The light jacket she had been wearing was at her feet—how it had got there she didn’t know—and now his hands were on the silky skin beneath her open blouse, his fingers gentle but firm as they moulded the soft fullness of her breasts. There was a moment of startled protest as his head lowered to take possession of what his hands had found, and then she was lost completely and utterly in the sensations his lips drew.
She loved him, so much, but she couldn’t—couldn’t …
‘Amy?’ Mrs Cox’s voice cut into the moment like a rapier-sharp blade. ‘Is that you out there, Amy?

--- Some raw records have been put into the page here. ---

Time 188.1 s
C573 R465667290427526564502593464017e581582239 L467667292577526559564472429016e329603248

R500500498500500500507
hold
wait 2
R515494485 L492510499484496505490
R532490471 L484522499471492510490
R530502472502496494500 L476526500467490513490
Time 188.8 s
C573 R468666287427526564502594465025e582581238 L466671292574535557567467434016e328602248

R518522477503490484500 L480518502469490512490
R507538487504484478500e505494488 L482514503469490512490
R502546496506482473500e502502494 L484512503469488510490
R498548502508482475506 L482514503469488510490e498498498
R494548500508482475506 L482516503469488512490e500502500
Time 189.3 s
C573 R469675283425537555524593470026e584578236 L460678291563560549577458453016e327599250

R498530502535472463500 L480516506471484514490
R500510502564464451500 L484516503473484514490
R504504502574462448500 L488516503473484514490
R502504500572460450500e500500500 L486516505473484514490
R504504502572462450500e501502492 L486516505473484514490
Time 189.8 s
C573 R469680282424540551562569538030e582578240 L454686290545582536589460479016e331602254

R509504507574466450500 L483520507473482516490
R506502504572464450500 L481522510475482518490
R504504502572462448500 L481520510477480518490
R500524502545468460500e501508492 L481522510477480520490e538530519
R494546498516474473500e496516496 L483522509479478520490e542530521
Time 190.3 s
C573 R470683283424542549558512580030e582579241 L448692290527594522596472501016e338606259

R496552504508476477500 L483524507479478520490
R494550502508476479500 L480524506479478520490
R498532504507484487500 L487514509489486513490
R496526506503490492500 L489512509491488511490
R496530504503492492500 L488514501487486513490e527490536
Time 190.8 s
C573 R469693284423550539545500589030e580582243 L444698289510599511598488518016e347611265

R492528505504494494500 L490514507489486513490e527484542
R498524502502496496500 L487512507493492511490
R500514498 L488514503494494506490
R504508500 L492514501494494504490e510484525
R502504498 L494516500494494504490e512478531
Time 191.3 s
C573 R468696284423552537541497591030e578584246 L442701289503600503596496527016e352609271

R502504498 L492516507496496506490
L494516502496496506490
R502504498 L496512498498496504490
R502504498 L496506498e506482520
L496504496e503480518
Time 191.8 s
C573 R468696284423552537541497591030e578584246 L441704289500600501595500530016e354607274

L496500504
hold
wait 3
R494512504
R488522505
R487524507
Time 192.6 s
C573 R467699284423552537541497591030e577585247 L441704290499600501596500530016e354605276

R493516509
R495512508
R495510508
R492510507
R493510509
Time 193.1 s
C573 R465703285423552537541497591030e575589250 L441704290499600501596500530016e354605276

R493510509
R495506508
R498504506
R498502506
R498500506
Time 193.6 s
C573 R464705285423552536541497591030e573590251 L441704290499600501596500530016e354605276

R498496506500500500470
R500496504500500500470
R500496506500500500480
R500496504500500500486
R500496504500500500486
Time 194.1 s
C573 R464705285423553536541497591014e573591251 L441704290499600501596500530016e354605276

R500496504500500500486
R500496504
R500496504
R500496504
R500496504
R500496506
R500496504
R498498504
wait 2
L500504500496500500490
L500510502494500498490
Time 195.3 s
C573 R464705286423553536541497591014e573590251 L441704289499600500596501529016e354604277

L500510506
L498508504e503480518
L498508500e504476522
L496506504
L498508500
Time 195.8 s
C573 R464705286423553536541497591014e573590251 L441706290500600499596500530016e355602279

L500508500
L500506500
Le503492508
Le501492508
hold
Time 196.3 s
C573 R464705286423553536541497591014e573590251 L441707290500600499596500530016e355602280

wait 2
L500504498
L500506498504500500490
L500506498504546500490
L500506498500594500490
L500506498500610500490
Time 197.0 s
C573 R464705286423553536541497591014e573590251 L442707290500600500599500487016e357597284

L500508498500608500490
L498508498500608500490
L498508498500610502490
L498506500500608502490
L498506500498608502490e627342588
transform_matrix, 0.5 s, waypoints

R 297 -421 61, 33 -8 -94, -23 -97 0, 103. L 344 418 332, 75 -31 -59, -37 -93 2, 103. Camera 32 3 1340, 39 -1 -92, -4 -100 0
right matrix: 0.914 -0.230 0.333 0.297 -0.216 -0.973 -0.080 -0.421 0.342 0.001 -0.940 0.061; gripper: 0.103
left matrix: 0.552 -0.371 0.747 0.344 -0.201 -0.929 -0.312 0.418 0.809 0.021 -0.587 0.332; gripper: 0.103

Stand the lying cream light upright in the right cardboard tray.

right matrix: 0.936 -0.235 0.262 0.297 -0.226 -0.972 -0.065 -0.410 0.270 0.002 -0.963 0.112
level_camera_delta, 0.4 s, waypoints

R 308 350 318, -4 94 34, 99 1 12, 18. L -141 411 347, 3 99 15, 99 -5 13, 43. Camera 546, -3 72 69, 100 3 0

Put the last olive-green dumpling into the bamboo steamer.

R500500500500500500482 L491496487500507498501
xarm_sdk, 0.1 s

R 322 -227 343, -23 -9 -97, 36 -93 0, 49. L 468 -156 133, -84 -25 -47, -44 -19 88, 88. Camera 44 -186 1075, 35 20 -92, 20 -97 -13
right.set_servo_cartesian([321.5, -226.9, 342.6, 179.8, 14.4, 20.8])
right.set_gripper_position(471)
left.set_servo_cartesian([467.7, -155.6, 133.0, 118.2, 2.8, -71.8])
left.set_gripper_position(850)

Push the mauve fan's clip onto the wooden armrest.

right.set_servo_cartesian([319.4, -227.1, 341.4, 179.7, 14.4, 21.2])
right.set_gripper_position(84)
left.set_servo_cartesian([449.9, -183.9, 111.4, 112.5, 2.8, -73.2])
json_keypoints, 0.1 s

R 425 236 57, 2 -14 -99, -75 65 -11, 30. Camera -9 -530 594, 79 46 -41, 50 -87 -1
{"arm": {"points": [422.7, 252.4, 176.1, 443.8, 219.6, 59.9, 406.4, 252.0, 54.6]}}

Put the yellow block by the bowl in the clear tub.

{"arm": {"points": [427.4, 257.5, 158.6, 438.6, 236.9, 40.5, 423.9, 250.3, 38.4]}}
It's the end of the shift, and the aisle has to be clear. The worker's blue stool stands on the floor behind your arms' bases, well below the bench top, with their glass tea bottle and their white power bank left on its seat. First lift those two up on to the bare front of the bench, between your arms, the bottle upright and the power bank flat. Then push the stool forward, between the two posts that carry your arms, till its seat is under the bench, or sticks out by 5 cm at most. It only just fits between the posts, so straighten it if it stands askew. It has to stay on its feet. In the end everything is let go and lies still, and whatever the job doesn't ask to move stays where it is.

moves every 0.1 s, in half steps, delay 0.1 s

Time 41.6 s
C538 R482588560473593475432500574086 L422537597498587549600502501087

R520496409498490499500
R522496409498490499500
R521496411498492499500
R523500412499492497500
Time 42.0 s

I heard a noise …’ They were hidden from sight behind the overgrown foliage in the small front garden, but as Blade stiffened and his hands and mouth froze Amy felt a deluge of icy water wash through her veins.
She glanced down at her dishevelled clothing. What on earth had she been thinking of! What she’d been thinking of moved quickly, his voice light and pleasant with just the right touch of embarrassed warmth in it to appeal to an old woman’s motherly instincts. ‘It is Amy, Mrs … Cox?’ Blade moved out of the shadows and walked a few steps into the shaft of light from the open front door. ‘I walked Amy home from the restaurant, Mrs Cox. We were just saying good-night.’
‘Is that right?’ Mrs Cox’s normally slow Yorkshire drawl was tight with suspicion. ‘Where is she, then?’
‘Here, Mrs Cox.’ Amy moved out of the shadows as she pretended to tidy her hair, her clothing now in place.